Last spring, British photojournalist Tim Hetherington was killed at age 40 while covering the conflict in Libya. A posthumous exhibit of his work in Afghanistan, “Sleeping Soldiers” is now up at the Corcoran Gallery of Art in DC.
I find Tim’s work very interesting for a couple of reasons. While he was no stranger to photographing in combat zones, he was also interested in showing us another side to the lives of the men. He stayed with a platoon of soldiers in Afghanistan for months, gaining their trust to the point where he could make images of them as they slept, appearing quiet and vulnerable, (yet still a bit on edge).
There are also images from his 2010 book Infidel, showing the soldiers during leisure time.
I also find Tim interesting and inspiring because of his embrace of modes of documenting beyond the camera. He directed and produced films (Restrepo was nominated for an Academy Award), did writing and reporting, and designed everything from multi-screen installations to portable device downloads. The “Sleeping Soldiers” portion of the exhibit up at the Corcoran is actually a video installation of the sleeping men layered with sounds and scenes of war, which add psychological components for the viewer to consider.

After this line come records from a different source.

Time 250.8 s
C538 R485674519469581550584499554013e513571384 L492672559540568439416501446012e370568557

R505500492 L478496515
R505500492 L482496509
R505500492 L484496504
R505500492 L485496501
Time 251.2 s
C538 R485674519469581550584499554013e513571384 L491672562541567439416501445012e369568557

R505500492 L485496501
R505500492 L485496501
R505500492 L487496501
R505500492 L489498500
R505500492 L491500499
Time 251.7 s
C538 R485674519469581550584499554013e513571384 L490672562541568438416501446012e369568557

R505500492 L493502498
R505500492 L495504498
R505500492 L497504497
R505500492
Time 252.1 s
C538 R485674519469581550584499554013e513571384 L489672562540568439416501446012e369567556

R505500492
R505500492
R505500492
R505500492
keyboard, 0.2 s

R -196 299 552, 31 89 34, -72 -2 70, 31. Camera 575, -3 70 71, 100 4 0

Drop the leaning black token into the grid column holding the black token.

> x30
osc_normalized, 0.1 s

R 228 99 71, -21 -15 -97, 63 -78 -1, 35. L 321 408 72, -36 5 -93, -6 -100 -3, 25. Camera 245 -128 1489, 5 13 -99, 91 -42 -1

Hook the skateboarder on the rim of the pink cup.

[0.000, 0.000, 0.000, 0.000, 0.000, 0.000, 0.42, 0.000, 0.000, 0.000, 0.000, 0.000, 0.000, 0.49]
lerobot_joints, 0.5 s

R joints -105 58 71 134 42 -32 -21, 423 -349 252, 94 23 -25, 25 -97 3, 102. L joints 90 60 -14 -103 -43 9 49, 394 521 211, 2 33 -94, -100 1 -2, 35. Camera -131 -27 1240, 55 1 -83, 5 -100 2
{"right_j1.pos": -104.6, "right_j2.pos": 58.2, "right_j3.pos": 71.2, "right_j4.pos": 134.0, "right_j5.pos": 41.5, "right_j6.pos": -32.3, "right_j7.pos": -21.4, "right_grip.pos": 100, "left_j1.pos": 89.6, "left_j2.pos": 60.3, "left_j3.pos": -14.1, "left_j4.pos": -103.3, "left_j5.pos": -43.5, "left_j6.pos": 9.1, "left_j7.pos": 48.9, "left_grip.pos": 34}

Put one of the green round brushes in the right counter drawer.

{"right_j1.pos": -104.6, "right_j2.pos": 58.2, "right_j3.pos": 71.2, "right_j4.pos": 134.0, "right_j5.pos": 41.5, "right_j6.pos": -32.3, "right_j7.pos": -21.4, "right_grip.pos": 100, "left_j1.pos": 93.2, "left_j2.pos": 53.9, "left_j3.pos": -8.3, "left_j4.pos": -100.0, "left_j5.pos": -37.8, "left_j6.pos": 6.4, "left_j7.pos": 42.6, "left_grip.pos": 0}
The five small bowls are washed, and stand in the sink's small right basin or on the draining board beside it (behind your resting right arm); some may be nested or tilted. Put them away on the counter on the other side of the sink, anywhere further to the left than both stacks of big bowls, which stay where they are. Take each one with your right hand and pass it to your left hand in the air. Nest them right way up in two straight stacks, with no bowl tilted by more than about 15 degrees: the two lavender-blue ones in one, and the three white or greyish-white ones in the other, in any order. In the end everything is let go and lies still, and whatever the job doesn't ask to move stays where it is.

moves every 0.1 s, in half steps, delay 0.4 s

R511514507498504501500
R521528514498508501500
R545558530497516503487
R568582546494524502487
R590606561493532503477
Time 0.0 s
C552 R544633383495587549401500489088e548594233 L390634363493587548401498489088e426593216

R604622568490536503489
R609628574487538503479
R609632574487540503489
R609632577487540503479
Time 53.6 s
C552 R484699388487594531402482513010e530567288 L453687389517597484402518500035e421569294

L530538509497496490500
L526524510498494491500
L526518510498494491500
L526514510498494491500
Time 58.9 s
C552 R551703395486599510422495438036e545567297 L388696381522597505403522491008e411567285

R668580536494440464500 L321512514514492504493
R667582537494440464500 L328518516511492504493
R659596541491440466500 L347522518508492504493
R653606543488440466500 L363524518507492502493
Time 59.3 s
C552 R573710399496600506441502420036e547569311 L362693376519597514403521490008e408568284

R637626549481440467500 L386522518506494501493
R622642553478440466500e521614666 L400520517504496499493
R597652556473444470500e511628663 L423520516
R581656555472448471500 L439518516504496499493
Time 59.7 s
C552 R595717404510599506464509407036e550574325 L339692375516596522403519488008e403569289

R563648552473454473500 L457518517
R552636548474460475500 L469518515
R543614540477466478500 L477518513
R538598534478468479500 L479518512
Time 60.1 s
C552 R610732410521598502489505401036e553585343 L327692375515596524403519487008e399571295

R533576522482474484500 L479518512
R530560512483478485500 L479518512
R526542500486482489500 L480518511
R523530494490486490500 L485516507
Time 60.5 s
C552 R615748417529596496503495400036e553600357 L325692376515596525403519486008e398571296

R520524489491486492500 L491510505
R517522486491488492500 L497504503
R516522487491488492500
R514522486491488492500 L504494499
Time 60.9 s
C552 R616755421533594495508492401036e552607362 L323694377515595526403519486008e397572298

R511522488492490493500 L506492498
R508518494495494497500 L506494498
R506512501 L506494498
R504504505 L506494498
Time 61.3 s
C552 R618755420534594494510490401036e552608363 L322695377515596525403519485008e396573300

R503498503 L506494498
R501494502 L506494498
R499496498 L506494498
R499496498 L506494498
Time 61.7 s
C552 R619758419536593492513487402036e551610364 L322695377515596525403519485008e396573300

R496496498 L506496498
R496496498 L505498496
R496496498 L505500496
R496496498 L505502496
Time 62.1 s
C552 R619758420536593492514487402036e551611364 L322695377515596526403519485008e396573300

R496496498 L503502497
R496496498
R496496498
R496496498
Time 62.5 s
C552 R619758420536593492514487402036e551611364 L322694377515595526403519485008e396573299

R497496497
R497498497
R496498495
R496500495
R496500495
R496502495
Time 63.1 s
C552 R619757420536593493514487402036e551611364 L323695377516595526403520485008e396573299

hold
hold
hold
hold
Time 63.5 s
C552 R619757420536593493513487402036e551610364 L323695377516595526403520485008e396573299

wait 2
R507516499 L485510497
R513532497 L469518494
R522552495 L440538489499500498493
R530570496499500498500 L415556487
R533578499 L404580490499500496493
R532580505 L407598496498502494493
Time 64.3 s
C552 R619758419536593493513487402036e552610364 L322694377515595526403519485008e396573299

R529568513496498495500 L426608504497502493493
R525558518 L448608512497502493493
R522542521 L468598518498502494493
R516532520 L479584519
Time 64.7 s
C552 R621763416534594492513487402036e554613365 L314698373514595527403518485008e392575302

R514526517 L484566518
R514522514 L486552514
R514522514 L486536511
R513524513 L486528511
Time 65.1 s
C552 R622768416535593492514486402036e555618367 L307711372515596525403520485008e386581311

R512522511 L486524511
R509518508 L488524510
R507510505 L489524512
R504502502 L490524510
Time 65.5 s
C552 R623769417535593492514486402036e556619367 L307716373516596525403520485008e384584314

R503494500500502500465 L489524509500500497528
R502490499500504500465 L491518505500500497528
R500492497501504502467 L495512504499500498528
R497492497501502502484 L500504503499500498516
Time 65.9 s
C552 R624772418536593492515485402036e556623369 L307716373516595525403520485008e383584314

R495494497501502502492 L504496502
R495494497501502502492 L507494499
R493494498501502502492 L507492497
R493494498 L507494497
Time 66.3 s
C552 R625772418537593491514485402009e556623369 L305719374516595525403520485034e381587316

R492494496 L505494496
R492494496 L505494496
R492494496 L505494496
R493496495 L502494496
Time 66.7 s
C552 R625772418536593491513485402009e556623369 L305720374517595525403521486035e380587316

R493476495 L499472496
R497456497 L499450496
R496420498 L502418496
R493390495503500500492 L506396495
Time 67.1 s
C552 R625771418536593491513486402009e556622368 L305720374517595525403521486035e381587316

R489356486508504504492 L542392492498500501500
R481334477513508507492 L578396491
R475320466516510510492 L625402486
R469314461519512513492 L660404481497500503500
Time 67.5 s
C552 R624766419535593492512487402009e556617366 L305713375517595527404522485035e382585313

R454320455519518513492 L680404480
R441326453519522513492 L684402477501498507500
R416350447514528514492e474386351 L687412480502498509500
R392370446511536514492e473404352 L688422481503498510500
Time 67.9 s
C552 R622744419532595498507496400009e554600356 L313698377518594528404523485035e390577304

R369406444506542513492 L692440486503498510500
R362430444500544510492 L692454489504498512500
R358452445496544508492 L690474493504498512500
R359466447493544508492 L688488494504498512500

It’s easy for us to forget as we scan the the oft-daily scene of carnage on the front page of the paper, that someone was in the middle of the chaos with the dedication and presence of mind to frame and capture a photograph, allowing the rest of the world to see instantly what is happening. A salute to Tim Hetherington and the other journalists who’ve lost their lives and to those still out there on the front lines.